A £1.5 million storm drain was installed by the river in 2005. The storm drain, near the swimming pool in the northern part of the town, was built to store run-off water which can be screened before being released into Oak Beck.

Oak Beck was one of a handful of Yorkshire rivers which had a resident population of white-clawed crayfish, and it is also noted to host bullhead and brown trout. A written record from 1904 states an elderly man recalling beavers living on Oak Beck (dated to around 1750), believed to be why the Beaver Dyke and dams acquired their names.

==Industry==
In the 1860s, pollution in the Oak Beck led to a dispute between a bleaching works owner and the Harrogate Commissioners.

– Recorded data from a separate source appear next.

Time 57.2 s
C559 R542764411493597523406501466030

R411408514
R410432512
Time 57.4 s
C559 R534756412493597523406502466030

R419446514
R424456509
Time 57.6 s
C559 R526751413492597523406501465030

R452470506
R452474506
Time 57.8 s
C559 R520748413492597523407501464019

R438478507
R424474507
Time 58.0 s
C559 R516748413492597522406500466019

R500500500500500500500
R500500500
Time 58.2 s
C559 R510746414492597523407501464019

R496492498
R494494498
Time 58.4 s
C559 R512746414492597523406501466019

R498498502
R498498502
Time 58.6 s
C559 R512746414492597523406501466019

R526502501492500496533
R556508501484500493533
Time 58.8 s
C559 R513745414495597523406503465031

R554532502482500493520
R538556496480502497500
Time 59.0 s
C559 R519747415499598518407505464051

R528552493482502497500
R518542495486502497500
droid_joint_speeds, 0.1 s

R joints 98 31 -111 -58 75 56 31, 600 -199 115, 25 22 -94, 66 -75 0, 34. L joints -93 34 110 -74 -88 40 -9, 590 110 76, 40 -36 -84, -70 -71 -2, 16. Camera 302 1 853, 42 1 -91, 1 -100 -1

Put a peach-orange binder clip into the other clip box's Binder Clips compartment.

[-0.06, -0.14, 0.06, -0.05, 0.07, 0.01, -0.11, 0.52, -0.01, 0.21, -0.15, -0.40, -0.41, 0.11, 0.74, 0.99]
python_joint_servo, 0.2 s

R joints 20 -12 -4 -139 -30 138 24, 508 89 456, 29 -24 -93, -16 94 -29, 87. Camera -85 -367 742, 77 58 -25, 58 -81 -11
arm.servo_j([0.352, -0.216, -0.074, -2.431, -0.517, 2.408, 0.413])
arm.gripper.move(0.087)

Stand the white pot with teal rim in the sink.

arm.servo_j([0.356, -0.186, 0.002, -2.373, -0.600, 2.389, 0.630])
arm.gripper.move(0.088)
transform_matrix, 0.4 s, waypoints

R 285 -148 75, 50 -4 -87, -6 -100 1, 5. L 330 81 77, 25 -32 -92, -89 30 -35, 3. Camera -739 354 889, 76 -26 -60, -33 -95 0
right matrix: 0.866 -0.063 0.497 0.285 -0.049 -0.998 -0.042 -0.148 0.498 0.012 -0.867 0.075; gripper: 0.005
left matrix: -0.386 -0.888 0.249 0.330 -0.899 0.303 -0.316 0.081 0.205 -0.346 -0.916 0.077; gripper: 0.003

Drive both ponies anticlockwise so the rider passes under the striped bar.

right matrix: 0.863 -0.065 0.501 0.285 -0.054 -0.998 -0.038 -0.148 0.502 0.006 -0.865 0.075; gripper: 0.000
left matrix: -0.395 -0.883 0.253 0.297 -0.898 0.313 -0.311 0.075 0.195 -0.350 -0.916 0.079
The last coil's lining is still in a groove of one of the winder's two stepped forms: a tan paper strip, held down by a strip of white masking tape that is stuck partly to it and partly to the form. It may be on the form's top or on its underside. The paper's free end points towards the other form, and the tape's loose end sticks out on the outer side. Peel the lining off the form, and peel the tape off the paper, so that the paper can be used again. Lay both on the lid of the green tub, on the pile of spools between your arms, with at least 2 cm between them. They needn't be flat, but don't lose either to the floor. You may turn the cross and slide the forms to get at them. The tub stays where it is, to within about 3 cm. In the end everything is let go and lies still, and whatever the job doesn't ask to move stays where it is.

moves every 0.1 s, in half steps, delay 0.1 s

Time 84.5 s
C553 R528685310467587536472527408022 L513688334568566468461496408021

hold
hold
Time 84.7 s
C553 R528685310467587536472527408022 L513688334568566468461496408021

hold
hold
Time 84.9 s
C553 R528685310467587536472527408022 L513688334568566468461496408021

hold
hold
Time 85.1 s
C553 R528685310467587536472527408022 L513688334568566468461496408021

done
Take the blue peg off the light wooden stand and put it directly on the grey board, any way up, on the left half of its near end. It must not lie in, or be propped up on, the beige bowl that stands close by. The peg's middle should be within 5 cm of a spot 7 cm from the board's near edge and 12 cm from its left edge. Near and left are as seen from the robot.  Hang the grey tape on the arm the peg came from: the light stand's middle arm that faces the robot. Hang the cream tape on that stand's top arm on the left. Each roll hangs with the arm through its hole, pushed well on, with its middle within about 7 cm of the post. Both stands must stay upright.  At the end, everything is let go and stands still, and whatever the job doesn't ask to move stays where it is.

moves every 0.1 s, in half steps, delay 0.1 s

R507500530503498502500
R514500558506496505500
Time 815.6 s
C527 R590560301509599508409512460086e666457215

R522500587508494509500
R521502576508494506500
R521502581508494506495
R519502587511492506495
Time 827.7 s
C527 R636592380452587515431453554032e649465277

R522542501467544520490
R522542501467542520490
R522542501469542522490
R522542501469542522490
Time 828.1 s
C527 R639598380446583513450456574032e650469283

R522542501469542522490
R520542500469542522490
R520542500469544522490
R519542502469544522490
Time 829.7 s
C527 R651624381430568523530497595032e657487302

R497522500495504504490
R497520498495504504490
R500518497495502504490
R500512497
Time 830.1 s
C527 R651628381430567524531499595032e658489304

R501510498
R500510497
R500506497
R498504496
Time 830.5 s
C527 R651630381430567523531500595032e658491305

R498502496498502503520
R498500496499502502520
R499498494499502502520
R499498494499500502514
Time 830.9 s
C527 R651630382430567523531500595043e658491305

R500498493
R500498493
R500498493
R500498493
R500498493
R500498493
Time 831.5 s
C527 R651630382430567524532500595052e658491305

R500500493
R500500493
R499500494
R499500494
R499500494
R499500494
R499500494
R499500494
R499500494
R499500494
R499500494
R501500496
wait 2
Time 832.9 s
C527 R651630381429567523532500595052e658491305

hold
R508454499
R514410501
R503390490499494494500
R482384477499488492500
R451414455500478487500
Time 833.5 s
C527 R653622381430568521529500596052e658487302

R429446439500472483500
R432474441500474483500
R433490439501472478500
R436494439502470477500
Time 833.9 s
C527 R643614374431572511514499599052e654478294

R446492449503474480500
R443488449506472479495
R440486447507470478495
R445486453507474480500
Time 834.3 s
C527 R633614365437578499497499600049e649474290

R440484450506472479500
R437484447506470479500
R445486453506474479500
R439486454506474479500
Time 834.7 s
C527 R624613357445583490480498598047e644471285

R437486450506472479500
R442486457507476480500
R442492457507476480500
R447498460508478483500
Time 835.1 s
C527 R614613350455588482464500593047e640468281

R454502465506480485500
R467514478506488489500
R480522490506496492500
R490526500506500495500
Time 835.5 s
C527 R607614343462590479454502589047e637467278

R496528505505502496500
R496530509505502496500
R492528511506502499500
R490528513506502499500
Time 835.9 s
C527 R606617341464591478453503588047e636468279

The owner of the mill, which was south of the river and Knox hamlet, contended that sewage in the beck was damaging his product, which ironically, in its waste process, produced calcium chloride and calcium hypochlorite, "...both of which have sterilising properties, and so their presence in sewage-polluted water should tend to improve the water quality." Similarly, the Harrogate Gas Company, whose works were adjacent to the beck at the junction of the roads to Ripon and York (now the A59/A61junction), were found to have allowed "deleterious material" to enter the river in early 1890.

There was also a corn mill on Oak Beck, west of the hamlet of Knox. The waterwheel and building were still extant in the 21st century.

Water from the beck was used by at Harrogate power station, which was next to the river as it flowed through its lower reaches in northern Harrogate before entering the Nidd. However, the water that was abstracted was only used in the cooling pond, and not for steam generation.